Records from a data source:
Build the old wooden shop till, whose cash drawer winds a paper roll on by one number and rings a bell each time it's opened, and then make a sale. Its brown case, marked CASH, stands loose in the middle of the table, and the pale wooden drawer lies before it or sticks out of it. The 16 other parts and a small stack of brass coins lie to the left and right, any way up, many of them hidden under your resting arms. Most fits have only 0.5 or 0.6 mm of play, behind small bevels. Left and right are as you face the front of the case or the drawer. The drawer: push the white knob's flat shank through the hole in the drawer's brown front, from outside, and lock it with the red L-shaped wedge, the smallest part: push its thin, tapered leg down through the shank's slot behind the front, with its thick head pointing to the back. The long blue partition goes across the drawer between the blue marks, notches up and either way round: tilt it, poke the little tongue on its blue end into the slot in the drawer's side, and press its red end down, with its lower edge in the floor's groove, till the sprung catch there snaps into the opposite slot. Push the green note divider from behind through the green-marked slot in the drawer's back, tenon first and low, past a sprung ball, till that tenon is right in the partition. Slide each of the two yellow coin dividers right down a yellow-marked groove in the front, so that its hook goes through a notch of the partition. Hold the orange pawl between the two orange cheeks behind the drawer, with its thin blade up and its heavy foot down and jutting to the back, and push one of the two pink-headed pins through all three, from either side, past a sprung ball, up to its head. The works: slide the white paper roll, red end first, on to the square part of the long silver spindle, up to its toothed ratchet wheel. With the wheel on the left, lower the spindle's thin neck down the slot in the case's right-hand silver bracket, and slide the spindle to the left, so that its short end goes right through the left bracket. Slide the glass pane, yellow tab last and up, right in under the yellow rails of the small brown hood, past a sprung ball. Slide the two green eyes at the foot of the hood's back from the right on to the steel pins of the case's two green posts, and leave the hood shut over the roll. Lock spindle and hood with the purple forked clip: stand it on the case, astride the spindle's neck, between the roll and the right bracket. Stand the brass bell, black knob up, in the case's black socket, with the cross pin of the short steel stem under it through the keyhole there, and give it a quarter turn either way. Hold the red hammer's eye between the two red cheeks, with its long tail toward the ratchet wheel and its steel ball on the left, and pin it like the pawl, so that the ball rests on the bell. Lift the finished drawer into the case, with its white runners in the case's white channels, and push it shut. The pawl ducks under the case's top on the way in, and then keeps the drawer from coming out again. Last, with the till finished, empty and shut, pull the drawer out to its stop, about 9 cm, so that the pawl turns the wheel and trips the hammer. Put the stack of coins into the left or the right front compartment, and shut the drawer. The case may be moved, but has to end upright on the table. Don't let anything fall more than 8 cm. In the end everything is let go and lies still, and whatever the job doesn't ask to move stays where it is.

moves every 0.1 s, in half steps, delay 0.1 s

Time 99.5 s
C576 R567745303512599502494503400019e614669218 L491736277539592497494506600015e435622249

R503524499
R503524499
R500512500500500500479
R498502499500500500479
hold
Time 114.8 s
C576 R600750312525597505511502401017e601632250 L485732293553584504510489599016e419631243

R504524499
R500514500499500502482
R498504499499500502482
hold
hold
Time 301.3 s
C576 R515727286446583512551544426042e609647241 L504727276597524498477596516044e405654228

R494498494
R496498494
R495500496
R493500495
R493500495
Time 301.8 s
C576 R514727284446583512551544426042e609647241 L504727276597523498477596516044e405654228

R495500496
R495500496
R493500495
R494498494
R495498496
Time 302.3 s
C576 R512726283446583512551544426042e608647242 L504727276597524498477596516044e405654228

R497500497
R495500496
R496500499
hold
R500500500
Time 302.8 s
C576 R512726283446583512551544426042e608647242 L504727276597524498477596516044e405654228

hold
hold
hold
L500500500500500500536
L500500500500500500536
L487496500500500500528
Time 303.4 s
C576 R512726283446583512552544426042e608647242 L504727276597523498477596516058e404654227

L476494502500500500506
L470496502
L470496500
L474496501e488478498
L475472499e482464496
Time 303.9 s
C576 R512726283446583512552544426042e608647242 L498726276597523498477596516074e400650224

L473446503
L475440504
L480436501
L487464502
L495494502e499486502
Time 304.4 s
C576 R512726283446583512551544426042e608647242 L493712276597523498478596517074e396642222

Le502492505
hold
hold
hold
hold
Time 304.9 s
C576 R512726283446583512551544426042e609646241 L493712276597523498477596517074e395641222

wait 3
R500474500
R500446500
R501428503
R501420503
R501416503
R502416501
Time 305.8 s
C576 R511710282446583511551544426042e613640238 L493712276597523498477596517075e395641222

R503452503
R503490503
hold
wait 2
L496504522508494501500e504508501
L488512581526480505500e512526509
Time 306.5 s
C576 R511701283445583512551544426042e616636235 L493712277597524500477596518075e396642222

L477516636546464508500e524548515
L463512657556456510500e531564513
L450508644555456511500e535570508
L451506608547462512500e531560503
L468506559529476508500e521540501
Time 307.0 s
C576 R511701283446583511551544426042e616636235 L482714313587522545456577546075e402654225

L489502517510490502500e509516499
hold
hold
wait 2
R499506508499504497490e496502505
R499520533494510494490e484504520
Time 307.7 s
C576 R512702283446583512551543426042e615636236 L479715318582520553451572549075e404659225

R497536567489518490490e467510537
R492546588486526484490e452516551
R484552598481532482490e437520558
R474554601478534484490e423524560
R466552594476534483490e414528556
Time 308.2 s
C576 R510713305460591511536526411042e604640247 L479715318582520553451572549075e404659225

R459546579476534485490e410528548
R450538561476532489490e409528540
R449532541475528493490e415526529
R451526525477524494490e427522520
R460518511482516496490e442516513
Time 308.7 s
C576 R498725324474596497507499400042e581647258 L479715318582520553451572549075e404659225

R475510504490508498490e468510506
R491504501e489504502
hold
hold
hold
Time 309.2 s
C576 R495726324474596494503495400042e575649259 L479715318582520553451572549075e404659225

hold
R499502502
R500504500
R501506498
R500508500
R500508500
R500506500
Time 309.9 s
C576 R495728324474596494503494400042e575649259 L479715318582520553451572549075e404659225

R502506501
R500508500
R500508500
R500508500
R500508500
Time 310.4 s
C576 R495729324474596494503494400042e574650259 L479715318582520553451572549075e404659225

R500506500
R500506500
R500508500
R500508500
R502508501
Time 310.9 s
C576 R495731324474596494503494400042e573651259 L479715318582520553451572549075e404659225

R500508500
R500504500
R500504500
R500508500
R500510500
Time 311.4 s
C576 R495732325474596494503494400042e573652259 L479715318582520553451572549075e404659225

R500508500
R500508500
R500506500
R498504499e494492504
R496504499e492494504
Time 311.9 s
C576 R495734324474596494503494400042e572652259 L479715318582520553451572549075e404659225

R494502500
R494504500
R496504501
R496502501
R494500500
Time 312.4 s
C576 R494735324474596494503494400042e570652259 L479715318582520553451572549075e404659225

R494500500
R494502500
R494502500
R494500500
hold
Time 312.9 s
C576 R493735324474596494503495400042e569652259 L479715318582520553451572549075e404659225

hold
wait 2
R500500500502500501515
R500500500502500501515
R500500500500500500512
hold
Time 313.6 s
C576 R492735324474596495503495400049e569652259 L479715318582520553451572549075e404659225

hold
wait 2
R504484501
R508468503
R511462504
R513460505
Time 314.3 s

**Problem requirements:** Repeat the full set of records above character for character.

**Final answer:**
Build the old wooden shop till, whose cash drawer winds a paper roll on by one number and rings a bell each time it's opened, and then make a sale. Its brown case, marked CASH, stands loose in the middle of the table, and the pale wooden drawer lies before it or sticks out of it. The 16 other parts and a small stack of brass coins lie to the left and right, any way up, many of them hidden under your resting arms. Most fits have only 0.5 or 0.6 mm of play, behind small bevels. Left and right are as you face the front of the case or the drawer. The drawer: push the white knob's flat shank through the hole in the drawer's brown front, from outside, and lock it with the red L-shaped wedge, the smallest part: push its thin, tapered leg down through the shank's slot behind the front, with its thick head pointing to the back. The long blue partition goes across the drawer between the blue marks, notches up and either way round: tilt it, poke the little tongue on its blue end into the slot in the drawer's side, and press its red end down, with its lower edge in the floor's groove, till the sprung catch there snaps into the opposite slot. Push the green note divider from behind through the green-marked slot in the drawer's back, tenon first and low, past a sprung ball, till that tenon is right in the partition. Slide each of the two yellow coin dividers right down a yellow-marked groove in the front, so that its hook goes through a notch of the partition. Hold the orange pawl between the two orange cheeks behind the drawer, with its thin blade up and its heavy foot down and jutting to the back, and push one of the two pink-headed pins through all three, from either side, past a sprung ball, up to its head. The works: slide the white paper roll, red end first, on to the square part of the long silver spindle, up to its toothed ratchet wheel. With the wheel on the left, lower the spindle's thin neck down the slot in the case's right-hand silver bracket, and slide the spindle to the left, so that its short end goes right through the left bracket. Slide the glass pane, yellow tab last and up, right in under the yellow rails of the small brown hood, past a sprung ball. Slide the two green eyes at the foot of the hood's back from the right on to the steel pins of the case's two green posts, and leave the hood shut over the roll. Lock spindle and hood with the purple forked clip: stand it on the case, astride the spindle's neck, between the roll and the right bracket. Stand the brass bell, black knob up, in the case's black socket, with the cross pin of the short steel stem under it through the keyhole there, and give it a quarter turn either way. Hold the red hammer's eye between the two red cheeks, with its long tail toward the ratchet wheel and its steel ball on the left, and pin it like the pawl, so that the ball rests on the bell. Lift the finished drawer into the case, with its white runners in the case's white channels, and push it shut. The pawl ducks under the case's top on the way in, and then keeps the drawer from coming out again. Last, with the till finished, empty and shut, pull the drawer out to its stop, about 9 cm, so that the pawl turns the wheel and trips the hammer. Put the stack of coins into the left or the right front compartment, and shut the drawer. The case may be moved, but has to end upright on the table. Don't let anything fall more than 8 cm. In the end everything is let go and lies still, and whatever the job doesn't ask to move stays where it is.

moves every 0.1 s, in half steps, delay 0.1 s

Time 99.5 s
C576 R567745303512599502494503400019e614669218 L491736277539592497494506600015e435622249

R503524499
R503524499
R500512500500500500479
R498502499500500500479
hold
Time 114.8 s
C576 R600750312525597505511502401017e601632250 L485732293553584504510489599016e419631243

R504524499
R500514500499500502482
R498504499499500502482
hold
hold
Time 301.3 s
C576 R515727286446583512551544426042e609647241 L504727276597524498477596516044e405654228

R494498494
R496498494
R495500496
R493500495
R493500495
Time 301.8 s
C576 R514727284446583512551544426042e609647241 L504727276597523498477596516044e405654228

R495500496
R495500496
R493500495
R494498494
R495498496
Time 302.3 s
C576 R512726283446583512551544426042e608647242 L504727276597524498477596516044e405654228

R497500497
R495500496
R496500499
hold
R500500500
Time 302.8 s
C576 R512726283446583512551544426042e608647242 L504727276597524498477596516044e405654228

hold
hold
hold
L500500500500500500536
L500500500500500500536
L487496500500500500528
Time 303.4 s
C576 R512726283446583512552544426042e608647242 L504727276597523498477596516058e404654227

L476494502500500500506
L470496502
L470496500
L474496501e488478498
L475472499e482464496
Time 303.9 s
C576 R512726283446583512552544426042e608647242 L498726276597523498477596516074e400650224

L473446503
L475440504
L480436501
L487464502
L495494502e499486502
Time 304.4 s
C576 R512726283446583512551544426042e608647242 L493712276597523498478596517074e396642222

Le502492505
hold
hold
hold
hold
Time 304.9 s
C576 R512726283446583512551544426042e609646241 L493712276597523498477596517074e395641222

wait 3
R500474500
R500446500
R501428503
R501420503
R501416503
R502416501
Time 305.8 s
C576 R511710282446583511551544426042e613640238 L493712276597523498477596517075e395641222

R503452503
R503490503
hold
wait 2
L496504522508494501500e504508501
L488512581526480505500e512526509
Time 306.5 s
C576 R511701283445583512551544426042e616636235 L493712277597524500477596518075e396642222

L477516636546464508500e524548515
L463512657556456510500e531564513
L450508644555456511500e535570508
L451506608547462512500e531560503
L468506559529476508500e521540501
Time 307.0 s
C576 R511701283446583511551544426042e616636235 L482714313587522545456577546075e402654225

L489502517510490502500e509516499
hold
hold
wait 2
R499506508499504497490e496502505
R499520533494510494490e484504520
Time 307.7 s
C576 R512702283446583512551543426042e615636236 L479715318582520553451572549075e404659225

R497536567489518490490e467510537
R492546588486526484490e452516551
R484552598481532482490e437520558
R474554601478534484490e423524560
R466552594476534483490e414528556
Time 308.2 s
C576 R510713305460591511536526411042e604640247 L479715318582520553451572549075e404659225

R459546579476534485490e410528548
R450538561476532489490e409528540
R449532541475528493490e415526529
R451526525477524494490e427522520
R460518511482516496490e442516513
Time 308.7 s
C576 R498725324474596497507499400042e581647258 L479715318582520553451572549075e404659225

R475510504490508498490e468510506
R491504501e489504502
hold
hold
hold
Time 309.2 s
C576 R495726324474596494503495400042e575649259 L479715318582520553451572549075e404659225

hold
R499502502
R500504500
R501506498
R500508500
R500508500
R500506500
Time 309.9 s
C576 R495728324474596494503494400042e575649259 L479715318582520553451572549075e404659225

R502506501
R500508500
R500508500
R500508500
R500508500
Time 310.4 s
C576 R495729324474596494503494400042e574650259 L479715318582520553451572549075e404659225

R500506500
R500506500
R500508500
R500508500
R502508501
Time 310.9 s
C576 R495731324474596494503494400042e573651259 L479715318582520553451572549075e404659225

R500508500
R500504500
R500504500
R500508500
R500510500
Time 311.4 s
C576 R495732325474596494503494400042e573652259 L479715318582520553451572549075e404659225

R500508500
R500508500
R500506500
R498504499e494492504
R496504499e492494504
Time 311.9 s
C576 R495734324474596494503494400042e572652259 L479715318582520553451572549075e404659225

R494502500
R494504500
R496504501
R496502501
R494500500
Time 312.4 s
C576 R494735324474596494503494400042e570652259 L479715318582520553451572549075e404659225

R494500500
R494502500
R494502500
R494500500
hold
Time 312.9 s
C576 R493735324474596494503495400042e569652259 L479715318582520553451572549075e404659225

hold
wait 2
R500500500502500501515
R500500500502500501515
R500500500500500500512
hold
Time 313.6 s
C576 R492735324474596495503495400049e569652259 L479715318582520553451572549075e404659225

hold
wait 2
R504484501
R508468503
R511462504
R513460505
Time 314.3 s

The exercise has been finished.